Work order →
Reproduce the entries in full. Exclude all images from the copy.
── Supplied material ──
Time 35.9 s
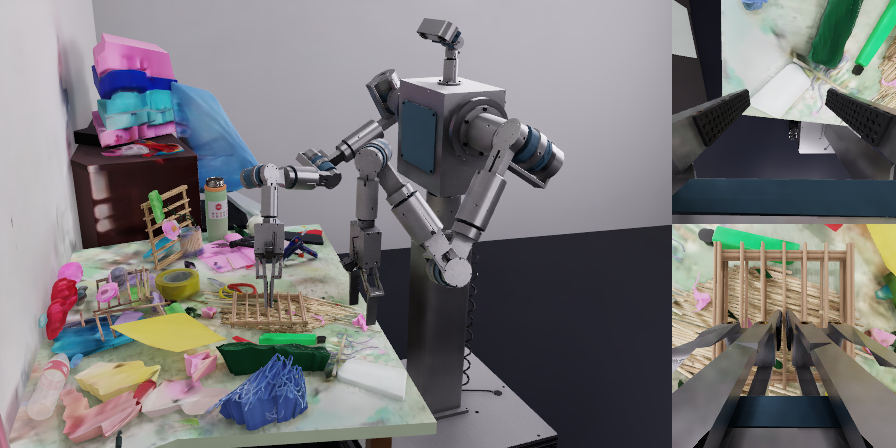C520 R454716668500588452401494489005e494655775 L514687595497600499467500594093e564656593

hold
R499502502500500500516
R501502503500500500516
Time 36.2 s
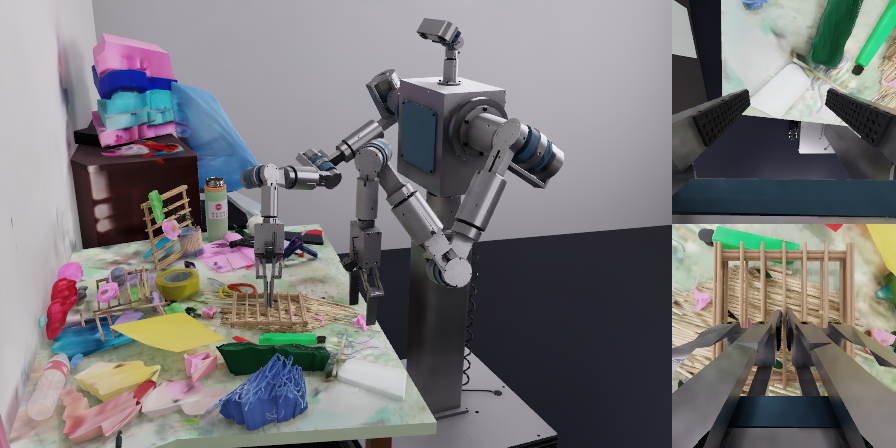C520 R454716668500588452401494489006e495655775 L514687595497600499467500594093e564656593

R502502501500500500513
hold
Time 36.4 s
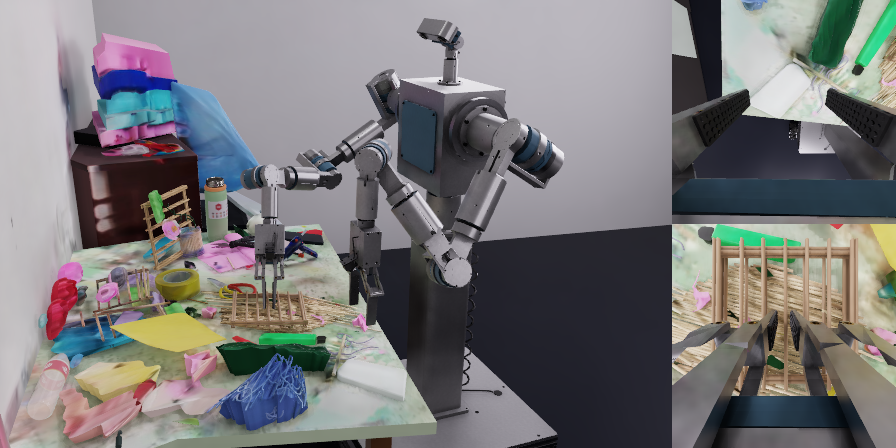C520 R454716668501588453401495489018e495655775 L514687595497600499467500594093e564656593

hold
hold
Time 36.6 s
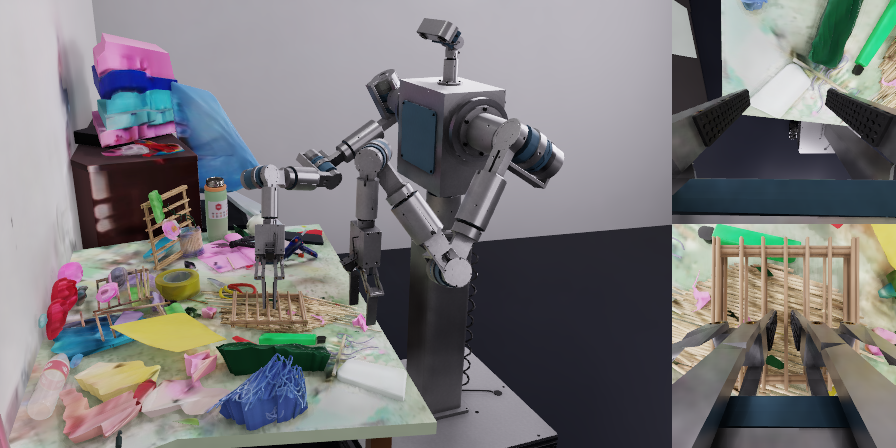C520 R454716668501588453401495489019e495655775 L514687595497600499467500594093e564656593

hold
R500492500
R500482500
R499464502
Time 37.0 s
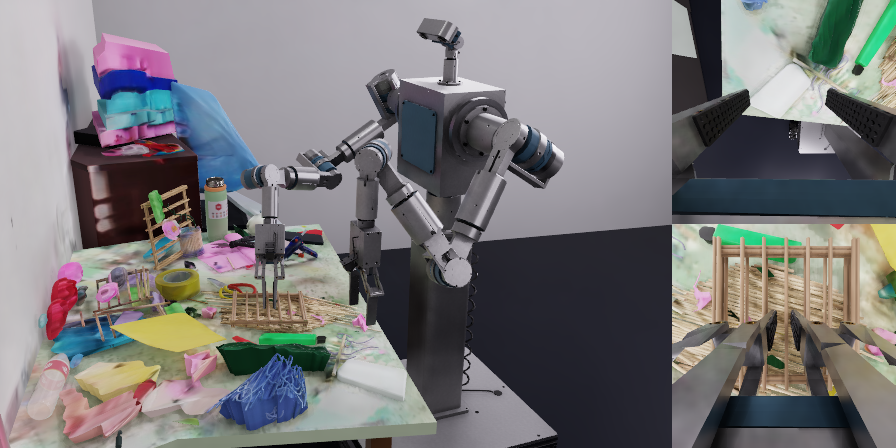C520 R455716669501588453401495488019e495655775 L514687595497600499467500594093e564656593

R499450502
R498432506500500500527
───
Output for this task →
Time 35.9 s
C520 R454716668500588452401494489005e494655775 L514687595497600499467500594093e564656593

hold
R499502502500500500516
R501502503500500500516
Time 36.2 s
C520 R454716668500588452401494489006e495655775 L514687595497600499467500594093e564656593

R502502501500500500513
hold
Time 36.4 s
C520 R454716668501588453401495489018e495655775 L514687595497600499467500594093e564656593

hold
hold
Time 36.6 s
C520 R454716668501588453401495489019e495655775 L514687595497600499467500594093e564656593

hold
R500492500
R500482500
R499464502
Time 37.0 s
C520 R455716669501588453401495488019e495655775 L514687595497600499467500594093e564656593

R499450502
R498432506500500500527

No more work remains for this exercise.